Right ventricular hypertrophy induced by chronic hypoxia is mainly due to a mechanical stress upon the ventricular wall secondary to pulmonary arterial hypertension. However, the hypoxic chronic activation of the sympathetic nervous system can contribute to the development of right ventricular hypertrophy either via myocardial adrenergic receptors and/or a vasoconstriction and remodeling of pulmonary arteries. To highlight the specific role of the sympathetic nervous system on hypoxia-induced right ventricular hypertrophy and particularly the efficiency of carvedilol, our study compared physiological, myocardial, and pulmonary arterial morphometric data in rats treated by alpha-(prazosin), or beta-(propranolol) or alphabeta-(carvedilol) antagonist and exposed to chronic hypobaric hypoxia (2 weeks at 380 mmHg barometric pressure). In chronic hypoxia, both systolic right ventricular pressure and Fulton's ratio (right/(left+septum) ventricular weight) were lower in rats treated by prazosin (-16.7 and -13.6%), propranolol (-28.6 and -12.7%) and carvedilol (-15.9 and -14.3%) respectively when compared to glucose (p<0.05). Surprisingly, prazosin was unable to reduce right ventricular hypertrophy induced by chronic hypoxia, whereas, left ventricular weight increased. Wall thickness index of pulmonary arteries increased in chronic hypoxia and was reduced by carvedilol. In conclusion, the hypoxia-induced activation of the adrenergic system participates in the development of right ventricular hypertrophy. Carvedilol is effective in reducing hypoxia-induced right ventricular hypertrophy, pulmonary arterial hypertension, and muscularization of pulmonary arteries.
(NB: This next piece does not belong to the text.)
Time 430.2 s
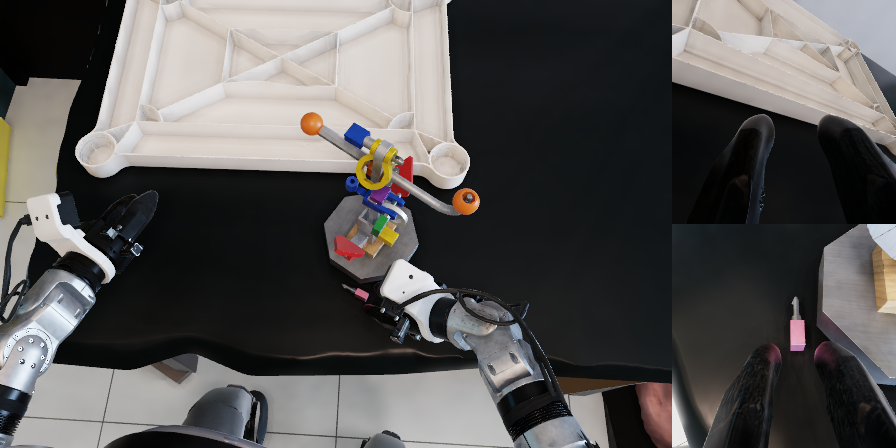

Myocardial adrenergic and cholinergic receptor function in hypoxia: correlation with O(2) transport in exercise.

The time course of changes in rat myocardial alpha(1)- and beta-adrenoceptors and of muscarinic cholinergic (M-Ach) receptor characteristics was studied parallel with the changes in exercise systemic O(2) transport during a 21-day period of hypoxia (barometric pressure 380 Torr) to assess the effects of receptor modification during acclimatization on maximal exercise capacity. Hypoxia resulted in polycythemia, pulmonary hypertension, right ventricular hypertrophy, and transient left ventricular weight loss. Maximal O(2) consumption at 30 min of hypoxia was reduced to 60% of the normoxic value and remained unchanged. This was partly due to a gradual decrease in maximal cardiac output and heart rate (HR(max)), which offset the increase in blood O(2) content. HR(max) correlated positively (r = 0.994) with beta-adrenoceptor density and negatively (r = -0.964) with M-Ach-receptor density, suggesting that HR(max) reduction results from intrinsic changes in myocardial receptor characteristics leading to reduced responses to adrenergic stimulation and elevated responses to cholinergic stimulation. alpha-Adrenoceptor density in both ventricles increased initially to eventually fall below normoxic values. The dissociation between the different patterns of right and left ventricular weight and the similar pattern of alpha-adrenoceptor change in both ventricles do not support a role for these receptors on right ventricular myocardial hypertrophy.